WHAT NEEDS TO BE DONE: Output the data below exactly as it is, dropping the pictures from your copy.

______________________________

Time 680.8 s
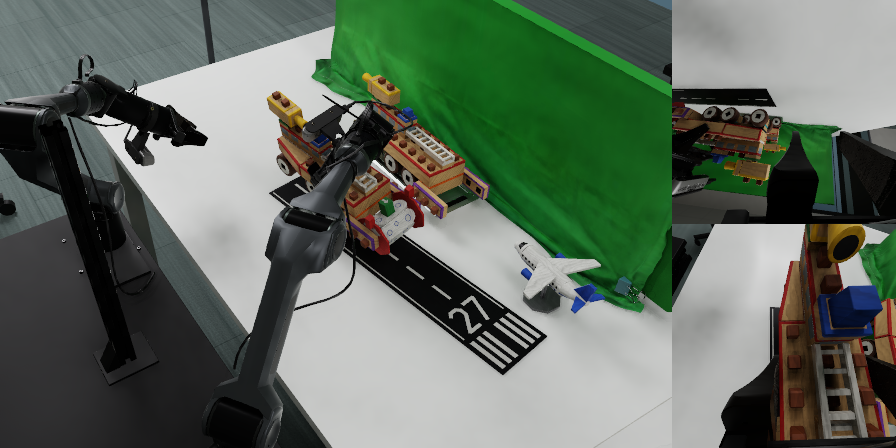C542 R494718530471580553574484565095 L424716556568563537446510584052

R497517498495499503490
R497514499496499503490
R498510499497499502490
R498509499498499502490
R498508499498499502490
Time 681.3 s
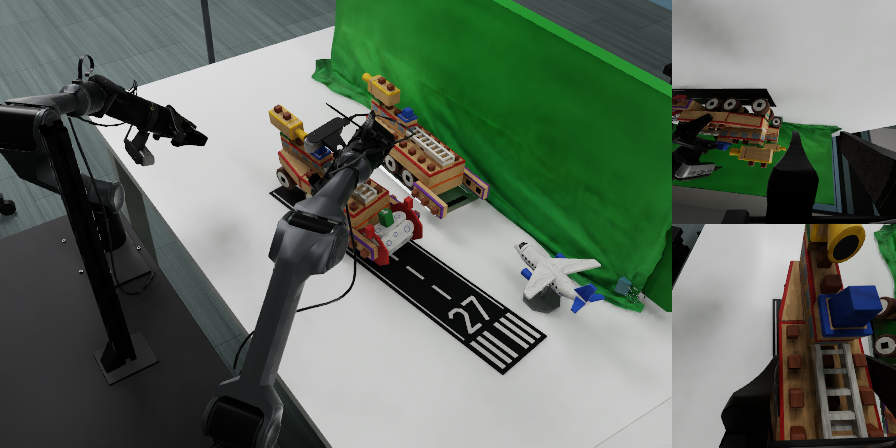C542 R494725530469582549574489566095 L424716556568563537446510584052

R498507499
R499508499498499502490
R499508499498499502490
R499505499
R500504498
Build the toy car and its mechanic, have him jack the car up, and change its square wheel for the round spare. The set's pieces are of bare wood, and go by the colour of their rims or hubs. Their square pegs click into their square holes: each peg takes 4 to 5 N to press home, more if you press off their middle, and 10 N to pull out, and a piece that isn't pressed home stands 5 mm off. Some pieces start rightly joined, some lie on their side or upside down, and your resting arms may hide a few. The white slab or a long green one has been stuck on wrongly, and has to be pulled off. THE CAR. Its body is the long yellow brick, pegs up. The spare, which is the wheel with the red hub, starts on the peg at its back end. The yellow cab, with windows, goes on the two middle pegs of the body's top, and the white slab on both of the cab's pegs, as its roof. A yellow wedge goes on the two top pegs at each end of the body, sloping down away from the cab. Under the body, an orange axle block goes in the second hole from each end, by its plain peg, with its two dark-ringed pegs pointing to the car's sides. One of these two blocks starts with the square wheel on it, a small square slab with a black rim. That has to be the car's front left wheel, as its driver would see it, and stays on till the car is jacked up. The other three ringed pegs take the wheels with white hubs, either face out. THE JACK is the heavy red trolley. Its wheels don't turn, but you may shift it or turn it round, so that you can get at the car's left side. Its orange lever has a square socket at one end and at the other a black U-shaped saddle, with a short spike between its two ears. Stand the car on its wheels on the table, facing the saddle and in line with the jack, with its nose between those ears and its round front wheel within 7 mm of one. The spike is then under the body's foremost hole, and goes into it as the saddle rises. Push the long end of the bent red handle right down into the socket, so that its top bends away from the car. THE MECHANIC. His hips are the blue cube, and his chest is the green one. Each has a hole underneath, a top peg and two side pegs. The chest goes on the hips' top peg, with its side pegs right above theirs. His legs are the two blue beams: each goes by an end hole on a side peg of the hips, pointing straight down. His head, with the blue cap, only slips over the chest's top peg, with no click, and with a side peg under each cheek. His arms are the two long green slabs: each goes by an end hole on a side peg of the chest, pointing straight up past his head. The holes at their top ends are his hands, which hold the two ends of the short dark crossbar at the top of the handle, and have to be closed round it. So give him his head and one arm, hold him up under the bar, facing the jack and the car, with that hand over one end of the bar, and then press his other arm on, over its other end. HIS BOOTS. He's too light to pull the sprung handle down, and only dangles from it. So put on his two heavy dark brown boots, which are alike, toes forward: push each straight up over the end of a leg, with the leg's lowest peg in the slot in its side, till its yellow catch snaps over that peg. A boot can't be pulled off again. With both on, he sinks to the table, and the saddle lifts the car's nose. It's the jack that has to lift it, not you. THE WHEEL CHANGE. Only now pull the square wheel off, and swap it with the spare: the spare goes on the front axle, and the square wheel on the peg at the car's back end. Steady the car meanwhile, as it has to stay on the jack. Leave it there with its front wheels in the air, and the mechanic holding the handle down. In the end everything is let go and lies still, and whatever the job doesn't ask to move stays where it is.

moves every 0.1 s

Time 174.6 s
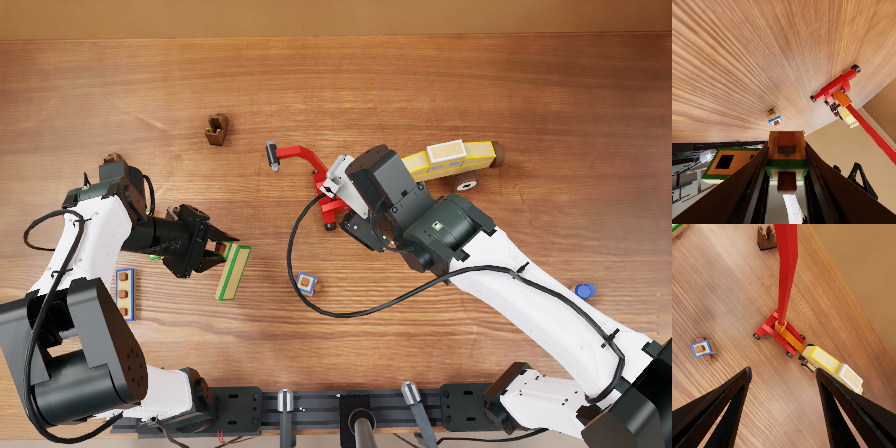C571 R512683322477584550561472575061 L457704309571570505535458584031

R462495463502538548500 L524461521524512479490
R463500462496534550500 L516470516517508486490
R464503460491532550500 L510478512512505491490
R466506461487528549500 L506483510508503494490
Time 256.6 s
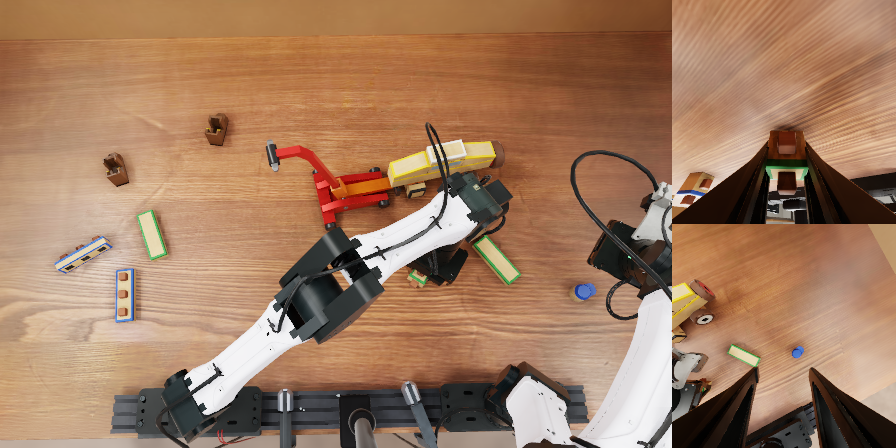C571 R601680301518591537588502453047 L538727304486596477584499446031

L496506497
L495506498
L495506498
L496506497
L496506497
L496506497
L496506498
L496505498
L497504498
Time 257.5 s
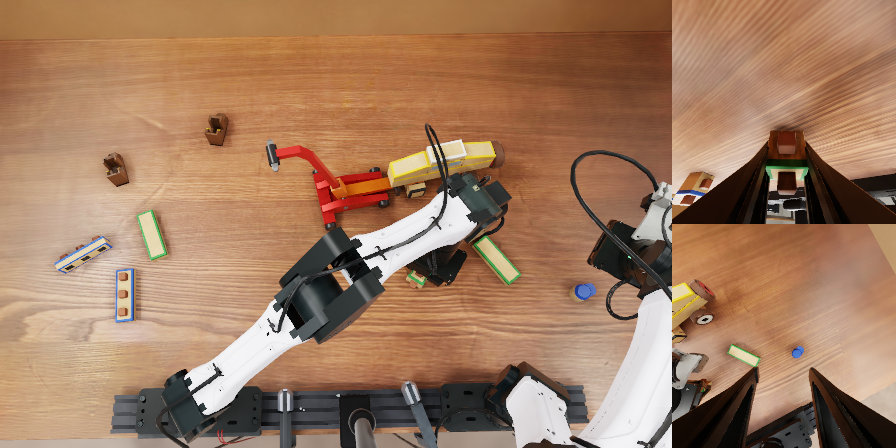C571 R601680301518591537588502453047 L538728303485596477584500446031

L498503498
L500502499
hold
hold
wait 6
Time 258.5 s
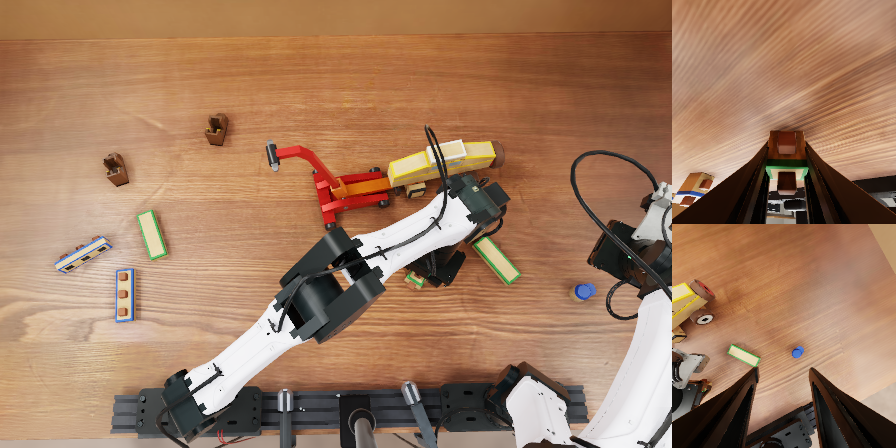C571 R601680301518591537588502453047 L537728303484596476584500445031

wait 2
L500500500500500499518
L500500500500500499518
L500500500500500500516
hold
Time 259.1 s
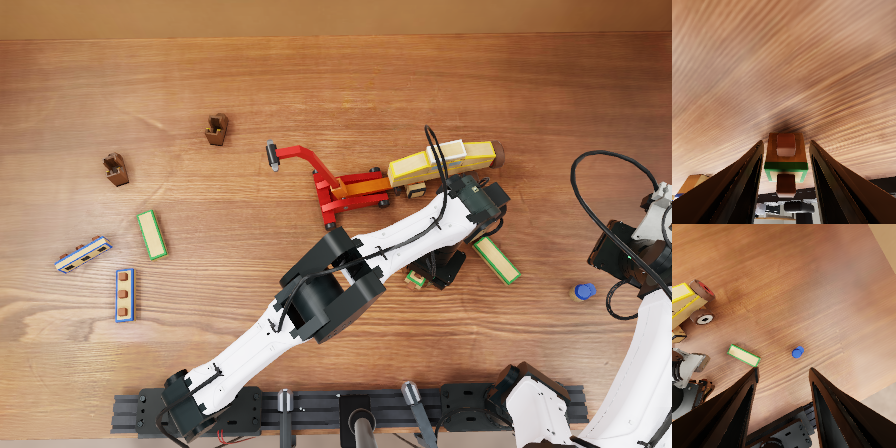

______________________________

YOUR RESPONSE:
Time 680.8 s
C542 R494718530471580553574484565095 L424716556568563537446510584052

R497517498495499503490
R497514499496499503490
R498510499497499502490
R498509499498499502490
R498508499498499502490
Time 681.3 s
C542 R494725530469582549574489566095 L424716556568563537446510584052

R498507499
R499508499498499502490
R499508499498499502490
R499505499
R500504498
Build the toy car and its mechanic, have him jack the car up, and change its square wheel for the round spare. The set's pieces are of bare wood, and go by the colour of their rims or hubs. Their square pegs click into their square holes: each peg takes 4 to 5 N to press home, more if you press off their middle, and 10 N to pull out, and a piece that isn't pressed home stands 5 mm off. Some pieces start rightly joined, some lie on their side or upside down, and your resting arms may hide a few. The white slab or a long green one has been stuck on wrongly, and has to be pulled off. THE CAR. Its body is the long yellow brick, pegs up. The spare, which is the wheel with the red hub, starts on the peg at its back end. The yellow cab, with windows, goes on the two middle pegs of the body's top, and the white slab on both of the cab's pegs, as its roof. A yellow wedge goes on the two top pegs at each end of the body, sloping down away from the cab. Under the body, an orange axle block goes in the second hole from each end, by its plain peg, with its two dark-ringed pegs pointing to the car's sides. One of these two blocks starts with the square wheel on it, a small square slab with a black rim. That has to be the car's front left wheel, as its driver would see it, and stays on till the car is jacked up. The other three ringed pegs take the wheels with white hubs, either face out. THE JACK is the heavy red trolley. Its wheels don't turn, but you may shift it or turn it round, so that you can get at the car's left side. Its orange lever has a square socket at one end and at the other a black U-shaped saddle, with a short spike between its two ears. Stand the car on its wheels on the table, facing the saddle and in line with the jack, with its nose between those ears and its round front wheel within 7 mm of one. The spike is then under the body's foremost hole, and goes into it as the saddle rises. Push the long end of the bent red handle right down into the socket, so that its top bends away from the car. THE MECHANIC. His hips are the blue cube, and his chest is the green one. Each has a hole underneath, a top peg and two side pegs. The chest goes on the hips' top peg, with its side pegs right above theirs. His legs are the two blue beams: each goes by an end hole on a side peg of the hips, pointing straight down. His head, with the blue cap, only slips over the chest's top peg, with no click, and with a side peg under each cheek. His arms are the two long green slabs: each goes by an end hole on a side peg of the chest, pointing straight up past his head. The holes at their top ends are his hands, which hold the two ends of the short dark crossbar at the top of the handle, and have to be closed round it. So give him his head and one arm, hold him up under the bar, facing the jack and the car, with that hand over one end of the bar, and then press his other arm on, over its other end. HIS BOOTS. He's too light to pull the sprung handle down, and only dangles from it. So put on his two heavy dark brown boots, which are alike, toes forward: push each straight up over the end of a leg, with the leg's lowest peg in the slot in its side, till its yellow catch snaps over that peg. A boot can't be pulled off again. With both on, he sinks to the table, and the saddle lifts the car's nose. It's the jack that has to lift it, not you. THE WHEEL CHANGE. Only now pull the square wheel off, and swap it with the spare: the spare goes on the front axle, and the square wheel on the peg at the car's back end. Steady the car meanwhile, as it has to stay on the jack. Leave it there with its front wheels in the air, and the mechanic holding the handle down. In the end everything is let go and lies still, and whatever the job doesn't ask to move stays where it is.

moves every 0.1 s

Time 174.6 s
C571 R512683322477584550561472575061 L457704309571570505535458584031

R462495463502538548500 L524461521524512479490
R463500462496534550500 L516470516517508486490
R464503460491532550500 L510478512512505491490
R466506461487528549500 L506483510508503494490
Time 256.6 s
C571 R601680301518591537588502453047 L538727304486596477584499446031

L496506497
L495506498
L495506498
L496506497
L496506497
L496506497
L496506498
L496505498
L497504498
Time 257.5 s
C571 R601680301518591537588502453047 L538728303485596477584500446031

L498503498
L500502499
hold
hold
wait 6
Time 258.5 s
C571 R601680301518591537588502453047 L537728303484596476584500445031

wait 2
L500500500500500499518
L500500500500500499518
L500500500500500500516
hold
Time 259.1 s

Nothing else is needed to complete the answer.